I came a bit late to this discussion. I own exactly 48 filters (i have made a small excel file to know which are they and where they are), diameters 27mm (Zeiss Contessa) to 77mm.
I have filters of many brands and the worst filters can be easily singled out because they have some abberations or weird artifacts near the rim of the glass.
Then, you can easily check if the coating is good by getting a bright lamp and looking through the filter. The worst filters will get significantly lowered contrast. Same check can be used by looking through your viewfinder, with a lens on, and examining if the image drops in contrast when the filter is in front of the lens, when framing a bright object such as a desk lamp against a dark background.
The really good filters don't create a loss of contrast / added ghosts.

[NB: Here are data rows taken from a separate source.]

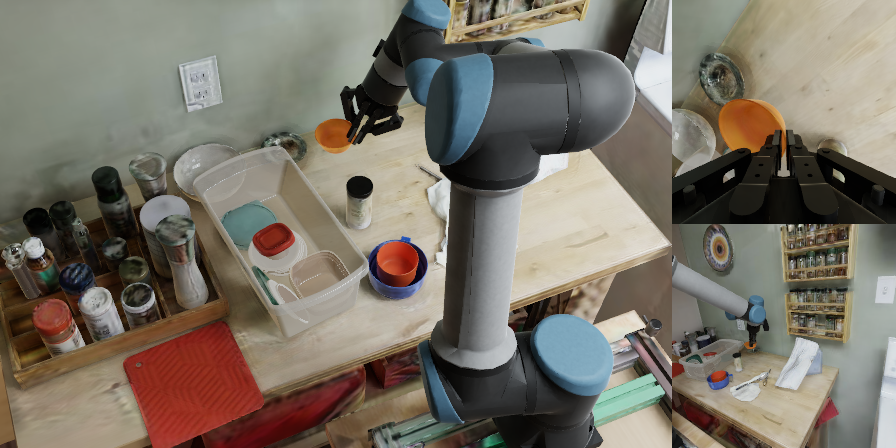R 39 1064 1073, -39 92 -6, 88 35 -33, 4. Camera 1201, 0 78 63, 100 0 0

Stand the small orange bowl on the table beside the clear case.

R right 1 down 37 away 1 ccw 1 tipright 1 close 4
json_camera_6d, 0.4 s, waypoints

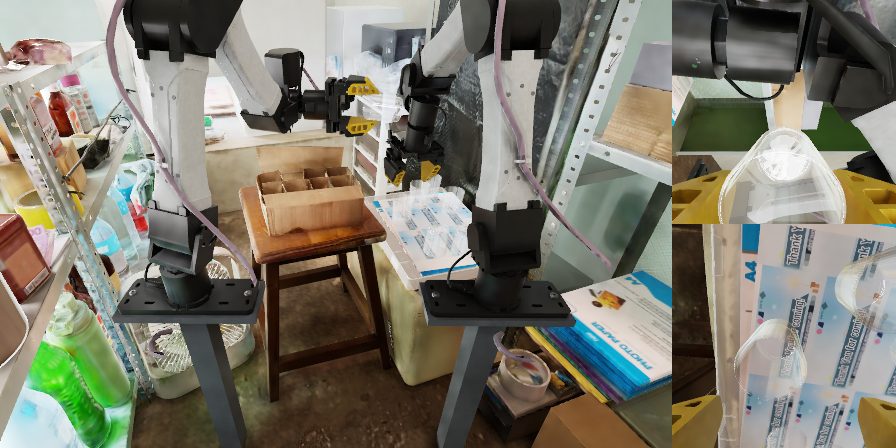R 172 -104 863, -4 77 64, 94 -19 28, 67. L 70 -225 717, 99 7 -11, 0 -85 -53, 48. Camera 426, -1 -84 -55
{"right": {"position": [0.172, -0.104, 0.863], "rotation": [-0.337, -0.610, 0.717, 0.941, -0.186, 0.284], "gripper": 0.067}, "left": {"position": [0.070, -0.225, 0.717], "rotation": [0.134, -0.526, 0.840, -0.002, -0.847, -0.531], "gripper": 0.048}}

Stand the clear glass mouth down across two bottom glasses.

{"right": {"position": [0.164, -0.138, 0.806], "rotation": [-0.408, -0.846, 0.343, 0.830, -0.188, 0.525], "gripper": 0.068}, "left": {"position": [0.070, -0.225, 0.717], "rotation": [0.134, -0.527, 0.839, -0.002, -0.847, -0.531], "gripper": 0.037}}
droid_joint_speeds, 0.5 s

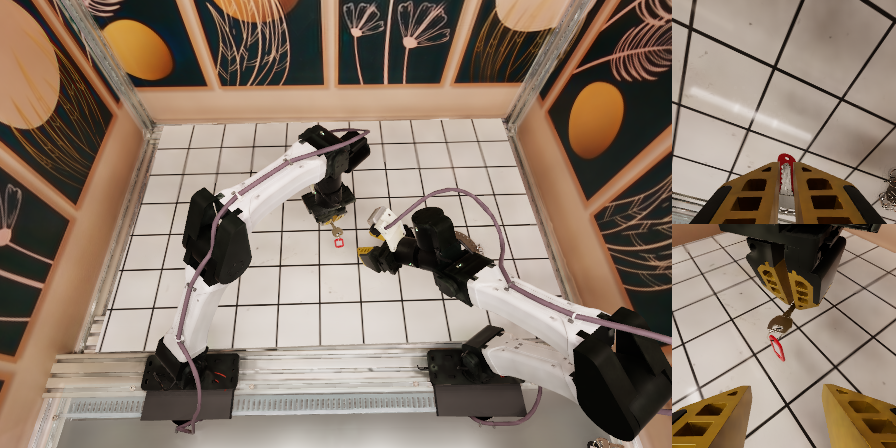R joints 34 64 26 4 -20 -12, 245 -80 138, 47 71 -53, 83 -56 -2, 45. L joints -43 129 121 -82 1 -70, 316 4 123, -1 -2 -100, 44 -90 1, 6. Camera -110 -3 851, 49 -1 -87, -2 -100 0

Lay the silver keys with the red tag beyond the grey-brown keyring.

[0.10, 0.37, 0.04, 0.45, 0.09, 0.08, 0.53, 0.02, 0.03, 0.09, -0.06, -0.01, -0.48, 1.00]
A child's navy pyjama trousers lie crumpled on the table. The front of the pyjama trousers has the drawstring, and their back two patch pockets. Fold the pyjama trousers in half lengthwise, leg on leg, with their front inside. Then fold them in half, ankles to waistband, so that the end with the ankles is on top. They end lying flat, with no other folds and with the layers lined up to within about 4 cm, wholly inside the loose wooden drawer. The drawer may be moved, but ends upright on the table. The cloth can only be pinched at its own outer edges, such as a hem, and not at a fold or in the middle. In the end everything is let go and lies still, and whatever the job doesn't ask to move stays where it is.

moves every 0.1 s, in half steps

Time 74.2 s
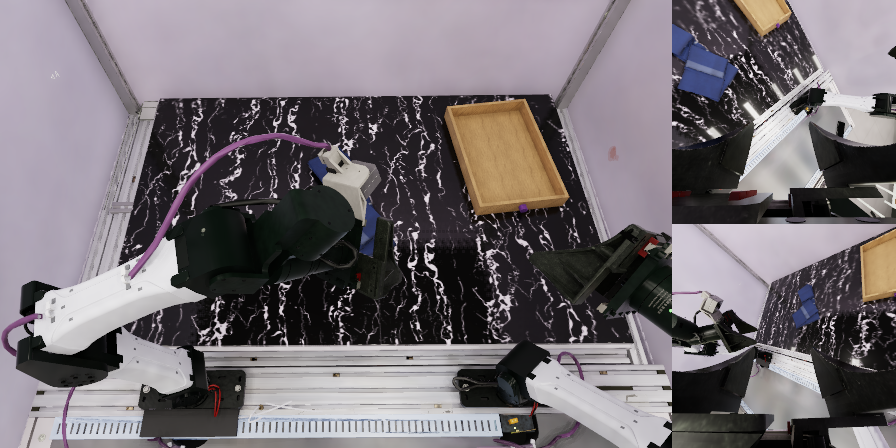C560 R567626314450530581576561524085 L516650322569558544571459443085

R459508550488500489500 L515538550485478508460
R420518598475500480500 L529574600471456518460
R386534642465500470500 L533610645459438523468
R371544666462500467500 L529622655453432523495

I usually don't like "protection" filters because all except the best filters will add a little contrast drop. And then many "protection" filters are not color-neutral. They also can create a loss of image quality, check out "Gary Reese Lens Tests" where he does some tests and the impact of quality can be strong.
I own filters of many brands: Hoya, Pentax, Nikon, Toshiba, Tiffen, BW, Kenko, Visico, Contax, Canon, Kaiser.
For me the best filters are the camera brand filters -- Pentax SMC, Nikon filters are great. Canon, i can't judge since the ones I have are on bad shape. I also have one Contax filter ('80s, red), also great. Nikon makes the best filter cases, btw.
Besides those, i find B+W filters really good, as well as most Hoya ones. Kaiser also seems good (german made, seem made by B+W). Kenko MC also seem good.
I usually avoid anything that says "vivitar" but i got a skylight filter marked "Vivitar Series 1 VMC" that is well coated and seems sufficiently well made, so it has the honor of sitting on top of my Nikkor-N 28/2.0, a nice lens.
I guess my most favorite filters are the bayonet Pentax SMC filters created for the Pentax 6x7 lenses. They are easy to attach and they are really, really well built. Those I do use as "protection" filters!